When I read the article it sounded like she was just ruminating about things and then advocating for open discourse amongst women. Now I’m at ‘the age I am’, I’ve had a few epiphanies about the path I took and with hindsight think that I moved along ‘an expected path’. I knew no different. For me, discourse about options and consequences when I was younger would certainly have meant I could have made a fully informed decision whatever it might have been.

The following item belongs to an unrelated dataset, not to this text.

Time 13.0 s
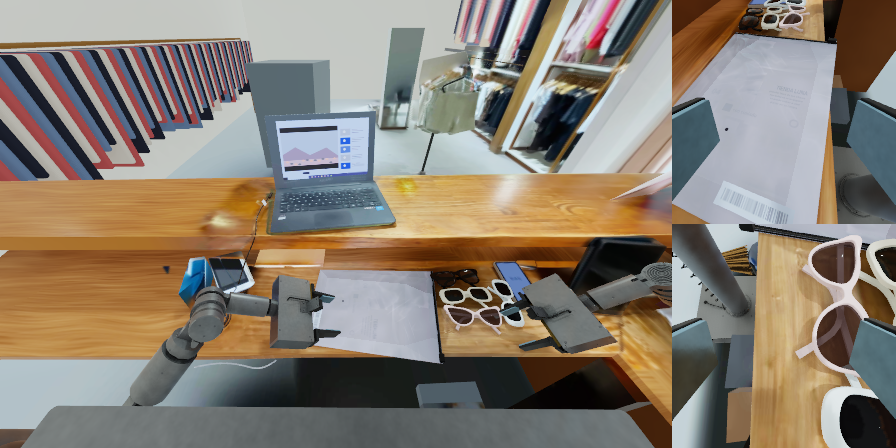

Why anyone would not like someone simply because she has spoken her mind with a perfectly valid view point is totally beyond me! I can’t be arsed to read it, I think she’s fabulous :) Loving your stick man illustration ;) x
Genius! I am so with you on this one. She’s awesome. x
I LOVE your drawings! And your take on it actually. For what it’s worth, I think she’s stated some naive stuff, however, as you rightly say, she started a debate, and actually, if her vision is ever to have any kind of reality, a huge step change will need to be made in society. And for that, debate is the starting point. I agree with her that in an ideal world, it would be done the way she suggests. But then in an ideal world, climbing the career ladder would be facilitated by flexible working, equal pay, sensible salaries for career starters (rather than the daft ‘graduate training scheme’ slave labour that happens at the bottom of the pay scale), and affordable childcare. Unfortunately, I’m not even sure that will happen in my daughter’s lifetime. But, as I said, debate is where it will all begin. Everyone said Emily Pankhurst was deluded, didn’t they…?
I didn’t read it, but your illustrations made me chuckle!